Monday, 20 April 2026

Cuts and Invariance — 3 Relativity without frames

Relativity is usually introduced through a simple idea:

  • different observers,
  • in different states of motion,
  • describe the same situation differently.

From this, a structure is built:

  • frames of reference,
  • transformations between them,
  • and invariants that remain unchanged.

But this formulation depends on assumptions that are no longer available.

There are:

  • no observers as primitive subjects,
  • no motion as traversal,
  • no time as an ordering parameter,
  • and no frames as pre-given structures.

So the question must be restated:

what remains of relativity when frames are removed?


1. What a frame was doing

A frame is usually taken to provide:

  • a coordinate system,
  • a stable perspective,
  • and a basis for measurement.

But more fundamentally, a frame does something else:

it stabilises a way of cutting relational structure such that comparisons become possible.

So what appears as:

  • “an observer’s perspective”

is, more precisely:

a particular stabilisation of constraint under a cut.


2. Removing the frame

If frames are removed as primitives, what remains are:

  • multiple cuts,
  • each producing a different instantiation,
  • each stabilising different aspects of the same constraint structure.

These cuts:

  • need not align,
  • need not produce identical orderings,
  • and need not support direct comparison.

So variation is not:

between observers

but:

between different stabilisations of constraint.

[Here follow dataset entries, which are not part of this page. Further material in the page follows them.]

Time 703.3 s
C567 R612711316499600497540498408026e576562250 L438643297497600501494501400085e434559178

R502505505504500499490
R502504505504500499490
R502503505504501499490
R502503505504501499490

3. The real problem of relativity

Relativity is not fundamentally about motion.

It is about:

how different, non-identical cuts of the same constraint structure can still be mutually coherent.

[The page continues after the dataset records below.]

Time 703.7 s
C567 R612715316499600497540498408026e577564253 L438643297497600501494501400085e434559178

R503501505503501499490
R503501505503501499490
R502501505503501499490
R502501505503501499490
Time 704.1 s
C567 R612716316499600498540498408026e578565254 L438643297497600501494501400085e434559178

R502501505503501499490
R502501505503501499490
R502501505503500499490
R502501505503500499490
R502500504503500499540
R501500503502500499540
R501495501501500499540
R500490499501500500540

This is a stricter requirement than it first appears.

Because once cuts diverge:

  • ordering may differ,
  • segmentation may differ,
  • and what counts as a “relation” may shift.

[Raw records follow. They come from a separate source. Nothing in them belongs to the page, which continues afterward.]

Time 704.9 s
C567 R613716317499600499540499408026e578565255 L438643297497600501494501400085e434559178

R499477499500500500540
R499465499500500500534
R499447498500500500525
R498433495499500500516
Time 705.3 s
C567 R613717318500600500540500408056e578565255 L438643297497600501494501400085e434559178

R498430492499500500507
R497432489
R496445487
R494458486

Yet coherence must be maintained.


4. Transformation reconsidered

In the usual formulation, transformation means:

  • converting coordinates from one frame to another.

But without frames, this becomes:

the requirement that different cuts remain compatible as instantiations of the same constraint structure.

So transformation is not:

  • a mapping of values,

but:

a consistency condition across distinct stabilisations.


5. Why motion appears

At this point, the familiar interpretation begins to reassert itself.

When two cuts differ systematically, we are tempted to say:

  • one is moving relative to the other,
  • time passes differently,
  • distances contract.

But these are interpretations.

What is actually present is:

structured incompatibility in how relations are stabilised.

Motion is introduced only when we:

  • impose traversal,
  • assume temporal order,
  • and read difference as change.

6. The loss of simultaneity

One of the central results of relativity is:

simultaneity is not absolute.

But this can now be restated more precisely.

Simultaneity depends on:

  • a stable ordering across instantiations.

When cuts differ, that ordering cannot be uniquely maintained.

So what fails is not:

  • “simultaneity in time,”

but:

the possibility of a single, globally stable ordering across all cuts.


7. What remains invariant

Despite this instability, something persists.

Not:

  • time intervals,
  • spatial distances,
  • or velocities,

but:

the constraint relations that survive across all admissible cuts.

These define:

  • what can be consistently stabilised,
  • what cannot be altered without contradiction,
  • and what structures are preserved under re-construal.

8. Relativity without motion

We can now state the central shift:

Relativity is not about:

  • objects moving through space over time,

but about:

the non-uniqueness of stable relational decomposition under constraint.

Different cuts produce:

  • different decompositions,
  • different orderings,
  • different apparent structures.

Relativity is the requirement that:

these differences do not destroy coherence.


9. The role of limits

Within this framework, limits become unavoidable.

There are constraint relations that:

  • cannot be exceeded,
  • cannot be reconfigured,
  • and must hold across all cuts.

These are not empirical accidents.

They are:

conditions of possibility for mutual coherence.

This is where the notion of an invariant limit—traditionally expressed as the speed of light—re-enters.


10. Transition

We are now in a position to understand why certain relations appear as absolute limits.

Not because something travels at a fixed rate.

But because:

beyond a certain point, relational structure cannot be stabilised consistently across cuts.

The next step is to examine that limit directly.

Not as motion.

Not as speed.

But as:

a constraint on how spatial differentiation itself can be maintained.

This is where light returns—not as a moving entity, but as the clearest expression of that constraint.